Titulaire d’un doctorat en anthropologie sociale, vous avez conduit des recherches en Ouzbékistan, Tadjikistan et Kirghizstan, autour notamment du problème des identités collectives : quels sont, selon vous, les facteurs les plus importants des conflits actuels en Asie centrale ? La pauvreté ? Les ressources naturelles ? Les intérêts étrangers…?

Karine Gatelier :

Mon analyse est que le potentiel conflictuel est à la fois grand, dans cette région, et pourtant les populations démontrent une grande capacité à supporter des conditions qui deviennent extrêmement dures ; ce qui réduit ce potentiel conflictuel. Cela ne s’explique pas seulement par la nature des populations mais aussi par leur capacité d’adaptation.

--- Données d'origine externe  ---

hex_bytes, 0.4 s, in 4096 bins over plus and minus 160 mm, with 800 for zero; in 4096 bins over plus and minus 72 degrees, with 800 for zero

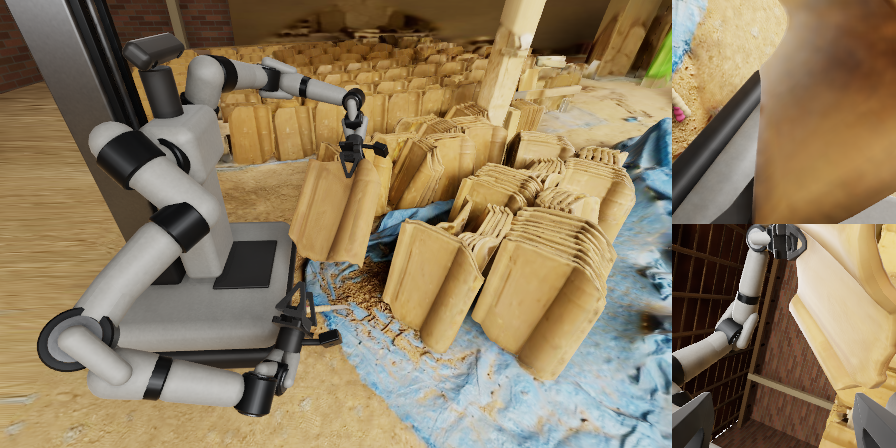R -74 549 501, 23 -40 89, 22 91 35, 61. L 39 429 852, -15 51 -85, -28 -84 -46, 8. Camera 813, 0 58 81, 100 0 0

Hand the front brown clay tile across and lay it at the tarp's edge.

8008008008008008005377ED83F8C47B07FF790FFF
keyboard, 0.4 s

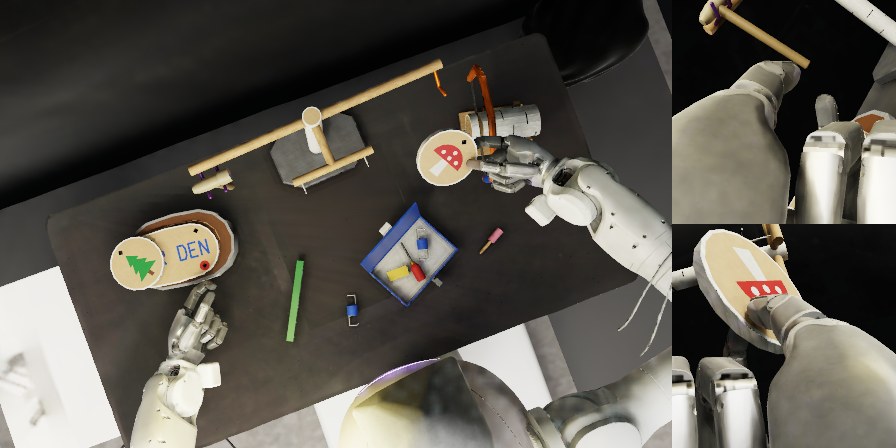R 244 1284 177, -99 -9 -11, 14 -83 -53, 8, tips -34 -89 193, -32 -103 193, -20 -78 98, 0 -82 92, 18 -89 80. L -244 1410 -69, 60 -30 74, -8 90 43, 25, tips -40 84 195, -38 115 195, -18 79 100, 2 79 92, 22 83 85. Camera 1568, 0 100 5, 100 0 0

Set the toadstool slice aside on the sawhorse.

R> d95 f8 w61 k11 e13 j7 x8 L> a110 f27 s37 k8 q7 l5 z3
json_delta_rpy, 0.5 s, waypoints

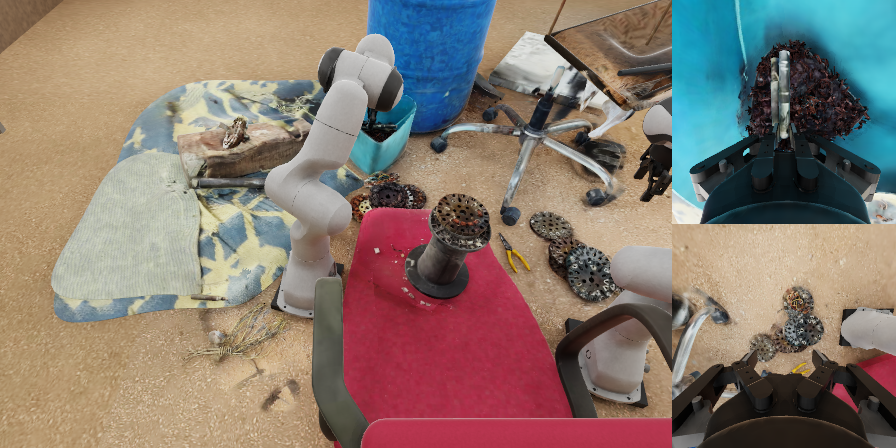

Le potentiel conflictuel repose sur la concurrence excessive pour l’accès aux ressources économiques et la mauvaise gestion du bien commun qui est bien souvent accaparé pour les tenants du pouvoir. Ces ressources ne sont pas seulement les ressources naturelles mais elles constituent les ressources symboliques du pouvoir et surtout toute ressource économique : investissements étrangers et aide au développement en particulier. En découle une grande dépendance vis-à-vis des organisations internationales.

Irenees :

Quels sont, d’après vous, les principaux défis pour la construction de la paix dans des situations de transitions politiques et de sortie de crise ?

Karine Gatelier :

Eliminer les causes profondes du conflit.

Irenees :

Dans quelle mesure l’encadrement des Etats faillis, par la communauté internationale, contribue à la construction de la paix ?

Karine Gatelier :

Pour le moment, cet encadrement n’existe pas en tant que tel. Des actions ont lieu, dans le cadre national, dictées par les intérêts stratégiques des Etats qui les initient. Pour cette raison, précisément, l’intervention est rarement stabilisatrice sur le long terme.

Irenees :

Selon vous, comment s’articulent « légitimité du pouvoir » et construction de la paix dans un Etat en transition ?

Karine Gatelier :

La paix ne peut s’installer durablement si le pouvoir n’est pas légitime. Cette question est bien souvent une cause profonde du conflit. La difficulté est bien de faire émerger un pouvoir légitime. Les légitimités ne sont construisent pas, elles existent déjà au sein des sociétés. La question est donc celle de savoir comment capitaliser la légitimité des dynamiques et des constructions présentes pour construire un Etat. Le dilemme repose sur le fait que les légitimités traditionnelles ne sont pas démocratiques. C’est pourquoi je suis convaincue que la nature de la relation à l’autorité (« Qui reconnaît-on spontanément comme détenteur de pouvoir ? ») est la clé pour comprendre les mécanismes de la légitimité politique.

Irenees :

D’après vous, la culture peut-elle avoir une influence sur la représentation du pouvoir dans un Etat donné et par conséquent sur le comportement politique des citoyens ? Dans quelle mesure ?

Karine Gatelier :

De toute évidence, oui. Comme je l’ai dit plus haut, le dilemme réside dans le fait que le pouvoir légitime peut reposer sur des processus non démocratiques. Le pouvoir d’un individu est reconnu parce qu’il s’inscrit dans une certaine filiation, parce que son charisme lui a permis de prendre ce pouvoir, parce qu’il a accès à certaines ressources etc. La population ne remettra pas en cause son pouvoir. Il arrive que, parallèlement à ces phénomènes, le pouvoir institutionnalisé, démocratiquement élu, soit discrédité. Je ne parle pas ici des démocraties de façade qui porte un discrédit important aux processus électoraux.

Irenees :

Qu’est ce que la paix pour vous ?

Karine Gatelier :

La gestion harmonieuse des rapports politiques au sein d’un Etat. Cette gestion n’est généralement pas exempte de conflits car ils sont inévitables. Mais ces conflits doivent être circonscrits au domaine politique : le système politique doit être capable de les analyser correctement pour les résoudre. Les réajustements sont permanents. Lorsque le système n’est plus capable de résoudre ces conflits politiques, la paix est alors menacée.